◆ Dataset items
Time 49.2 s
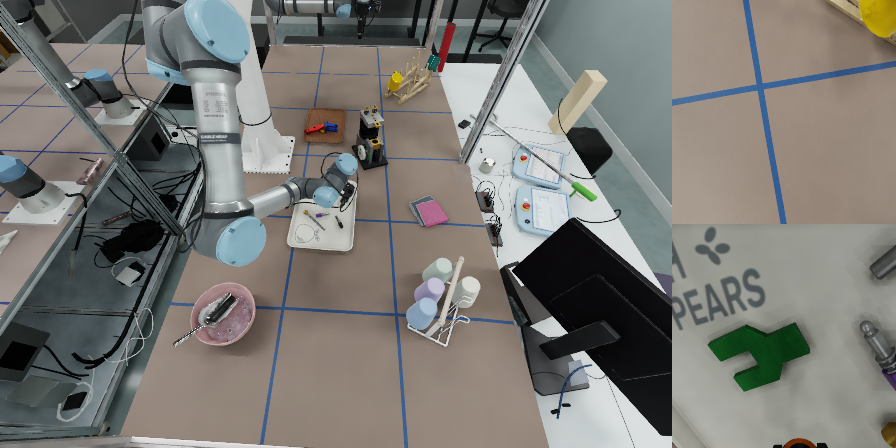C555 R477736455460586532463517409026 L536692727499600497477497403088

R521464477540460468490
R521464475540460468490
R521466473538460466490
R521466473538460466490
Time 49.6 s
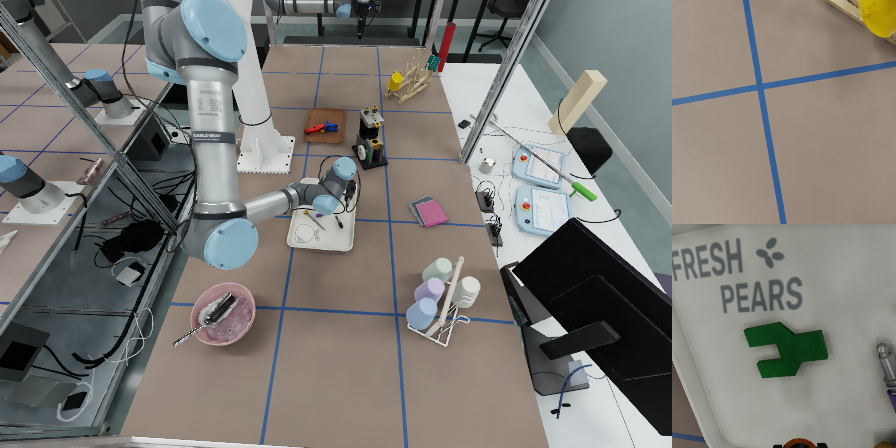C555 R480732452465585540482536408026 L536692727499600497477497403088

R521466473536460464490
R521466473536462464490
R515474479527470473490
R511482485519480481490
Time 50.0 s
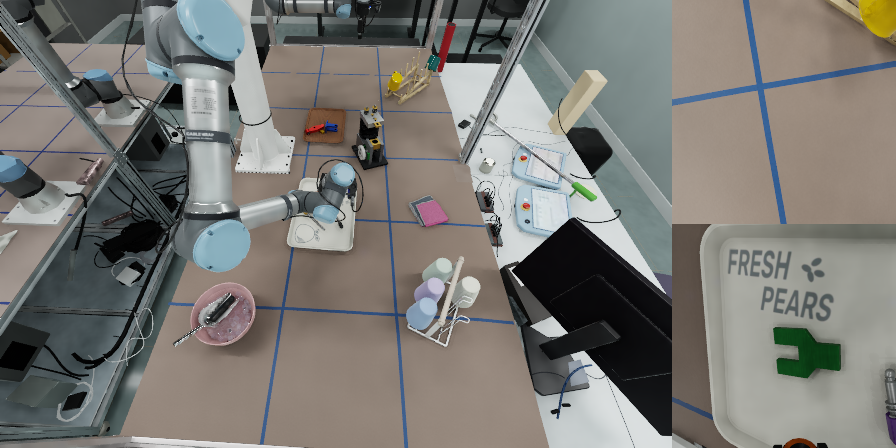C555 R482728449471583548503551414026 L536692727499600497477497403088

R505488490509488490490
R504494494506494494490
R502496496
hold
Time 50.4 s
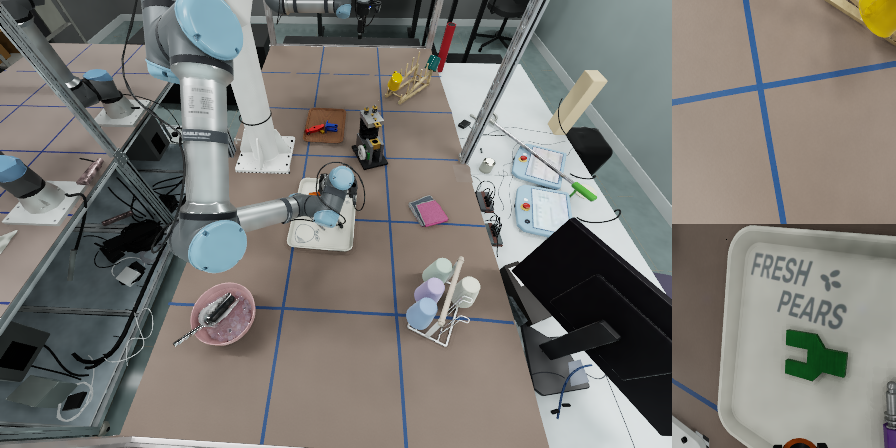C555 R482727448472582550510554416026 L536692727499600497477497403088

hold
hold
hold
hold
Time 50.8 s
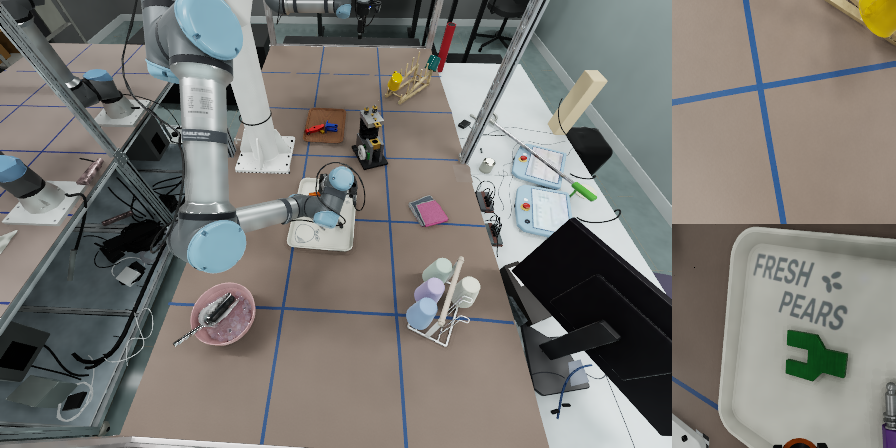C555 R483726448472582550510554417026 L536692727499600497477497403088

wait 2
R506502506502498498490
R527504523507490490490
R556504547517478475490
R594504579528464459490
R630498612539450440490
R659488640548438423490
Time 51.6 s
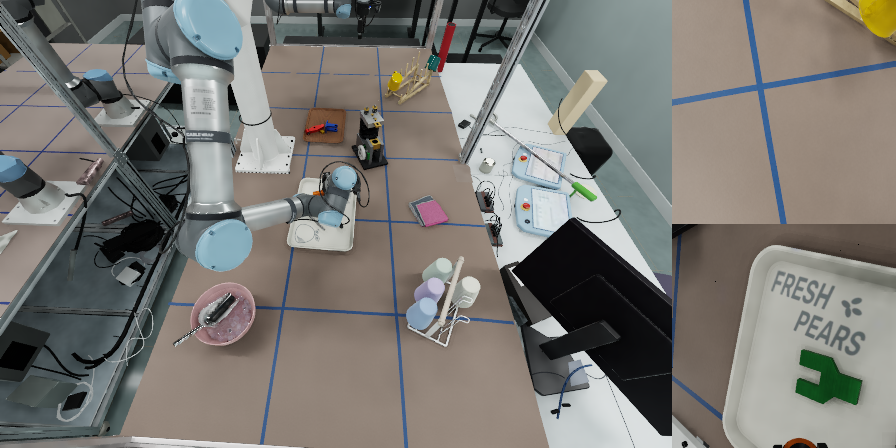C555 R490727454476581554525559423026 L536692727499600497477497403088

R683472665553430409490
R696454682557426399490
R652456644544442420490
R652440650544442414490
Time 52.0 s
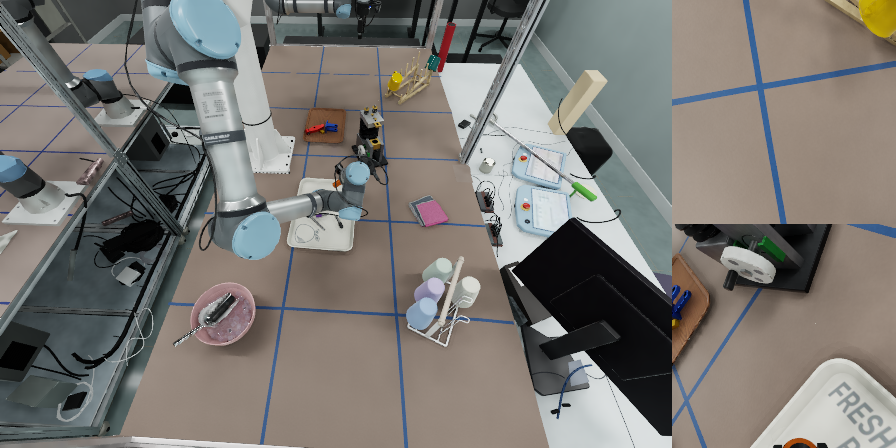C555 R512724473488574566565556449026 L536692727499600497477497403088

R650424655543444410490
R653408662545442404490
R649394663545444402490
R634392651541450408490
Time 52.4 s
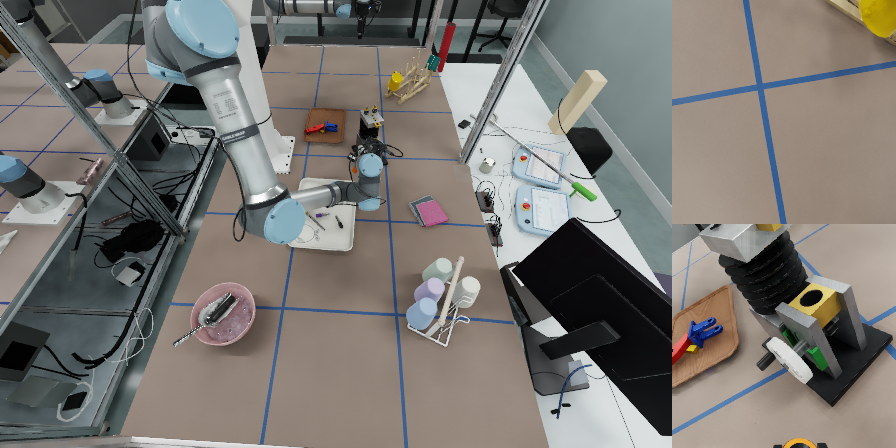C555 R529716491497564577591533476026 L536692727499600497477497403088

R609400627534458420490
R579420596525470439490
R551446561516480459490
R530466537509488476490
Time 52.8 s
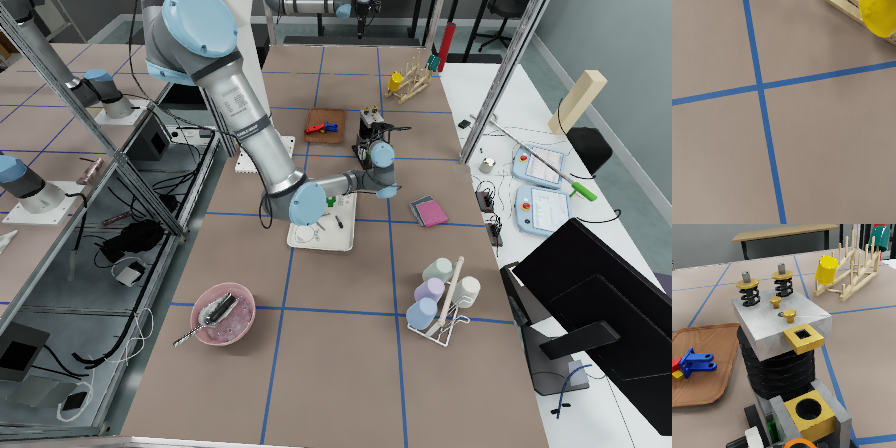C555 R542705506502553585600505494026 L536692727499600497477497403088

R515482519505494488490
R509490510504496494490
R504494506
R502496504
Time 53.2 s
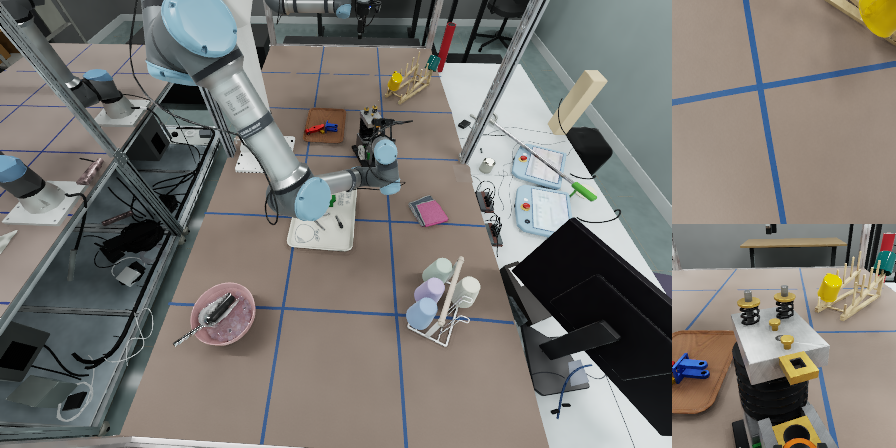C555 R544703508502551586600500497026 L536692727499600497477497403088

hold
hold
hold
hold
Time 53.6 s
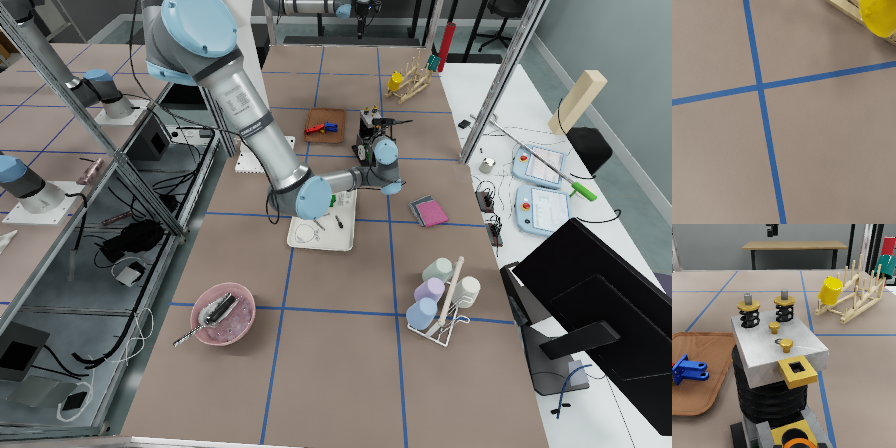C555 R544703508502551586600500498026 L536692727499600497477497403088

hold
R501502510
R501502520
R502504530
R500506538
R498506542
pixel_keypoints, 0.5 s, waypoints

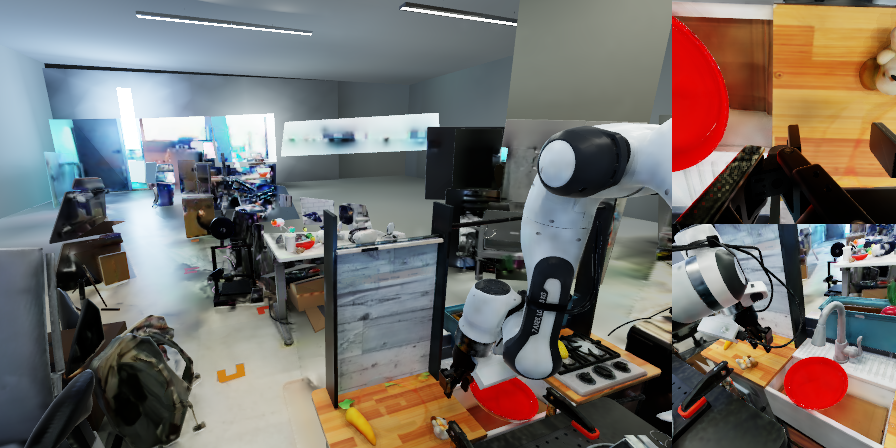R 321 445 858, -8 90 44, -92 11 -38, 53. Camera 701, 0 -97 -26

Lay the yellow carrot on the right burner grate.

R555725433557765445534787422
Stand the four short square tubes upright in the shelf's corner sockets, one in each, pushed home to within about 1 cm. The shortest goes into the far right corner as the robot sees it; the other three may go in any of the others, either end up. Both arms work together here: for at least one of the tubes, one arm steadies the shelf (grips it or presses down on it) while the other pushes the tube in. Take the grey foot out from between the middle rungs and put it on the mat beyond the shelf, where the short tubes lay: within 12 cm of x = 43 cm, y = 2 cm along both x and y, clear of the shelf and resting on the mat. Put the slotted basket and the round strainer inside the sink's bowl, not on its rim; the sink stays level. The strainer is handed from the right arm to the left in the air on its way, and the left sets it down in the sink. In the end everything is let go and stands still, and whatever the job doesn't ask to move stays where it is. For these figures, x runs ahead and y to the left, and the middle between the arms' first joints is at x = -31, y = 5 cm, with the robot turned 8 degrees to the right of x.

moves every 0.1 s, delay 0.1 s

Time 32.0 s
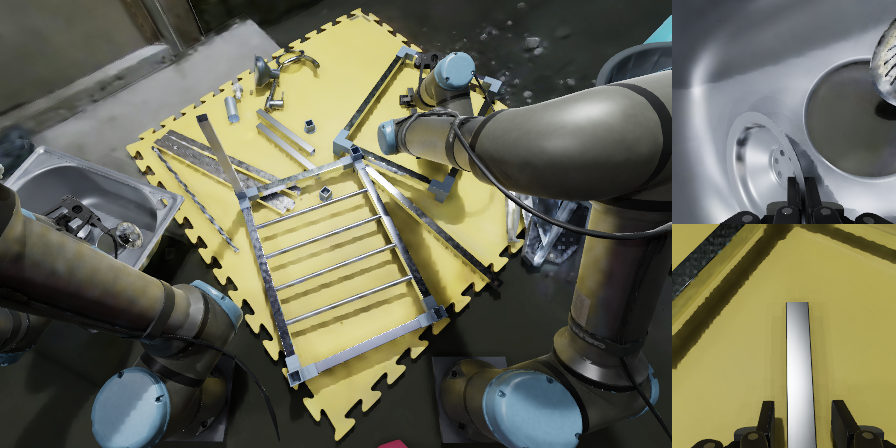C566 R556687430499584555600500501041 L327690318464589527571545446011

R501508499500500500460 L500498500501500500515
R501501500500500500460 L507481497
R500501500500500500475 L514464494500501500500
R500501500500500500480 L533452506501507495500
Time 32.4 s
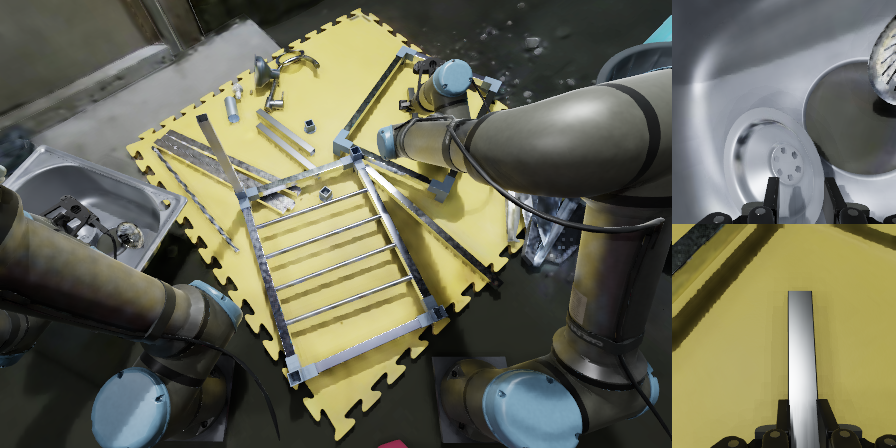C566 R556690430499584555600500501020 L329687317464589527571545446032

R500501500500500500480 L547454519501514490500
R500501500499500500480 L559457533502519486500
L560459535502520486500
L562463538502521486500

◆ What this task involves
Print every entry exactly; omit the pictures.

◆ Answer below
Time 49.2 s
C555 R477736455460586532463517409026 L536692727499600497477497403088

R521464477540460468490
R521464475540460468490
R521466473538460466490
R521466473538460466490
Time 49.6 s
C555 R480732452465585540482536408026 L536692727499600497477497403088

R521466473536460464490
R521466473536462464490
R515474479527470473490
R511482485519480481490
Time 50.0 s
C555 R482728449471583548503551414026 L536692727499600497477497403088

R505488490509488490490
R504494494506494494490
R502496496
hold
Time 50.4 s
C555 R482727448472582550510554416026 L536692727499600497477497403088

hold
hold
hold
hold
Time 50.8 s
C555 R483726448472582550510554417026 L536692727499600497477497403088

wait 2
R506502506502498498490
R527504523507490490490
R556504547517478475490
R594504579528464459490
R630498612539450440490
R659488640548438423490
Time 51.6 s
C555 R490727454476581554525559423026 L536692727499600497477497403088

R683472665553430409490
R696454682557426399490
R652456644544442420490
R652440650544442414490
Time 52.0 s
C555 R512724473488574566565556449026 L536692727499600497477497403088

R650424655543444410490
R653408662545442404490
R649394663545444402490
R634392651541450408490
Time 52.4 s
C555 R529716491497564577591533476026 L536692727499600497477497403088

R609400627534458420490
R579420596525470439490
R551446561516480459490
R530466537509488476490
Time 52.8 s
C555 R542705506502553585600505494026 L536692727499600497477497403088

R515482519505494488490
R509490510504496494490
R504494506
R502496504
Time 53.2 s
C555 R544703508502551586600500497026 L536692727499600497477497403088

hold
hold
hold
hold
Time 53.6 s
C555 R544703508502551586600500498026 L536692727499600497477497403088

hold
R501502510
R501502520
R502504530
R500506538
R498506542
pixel_keypoints, 0.5 s, waypoints

R 321 445 858, -8 90 44, -92 11 -38, 53. Camera 701, 0 -97 -26

Lay the yellow carrot on the right burner grate.

R555725433557765445534787422
Stand the four short square tubes upright in the shelf's corner sockets, one in each, pushed home to within about 1 cm. The shortest goes into the far right corner as the robot sees it; the other three may go in any of the others, either end up. Both arms work together here: for at least one of the tubes, one arm steadies the shelf (grips it or presses down on it) while the other pushes the tube in. Take the grey foot out from between the middle rungs and put it on the mat beyond the shelf, where the short tubes lay: within 12 cm of x = 43 cm, y = 2 cm along both x and y, clear of the shelf and resting on the mat. Put the slotted basket and the round strainer inside the sink's bowl, not on its rim; the sink stays level. The strainer is handed from the right arm to the left in the air on its way, and the left sets it down in the sink. In the end everything is let go and stands still, and whatever the job doesn't ask to move stays where it is. For these figures, x runs ahead and y to the left, and the middle between the arms' first joints is at x = -31, y = 5 cm, with the robot turned 8 degrees to the right of x.

moves every 0.1 s, delay 0.1 s

Time 32.0 s
C566 R556687430499584555600500501041 L327690318464589527571545446011

R501508499500500500460 L500498500501500500515
R501501500500500500460 L507481497
R500501500500500500475 L514464494500501500500
R500501500500500500480 L533452506501507495500
Time 32.4 s
C566 R556690430499584555600500501020 L329687317464589527571545446032

R500501500500500500480 L547454519501514490500
R500501500499500500480 L559457533502519486500
L560459535502520486500
L562463538502521486500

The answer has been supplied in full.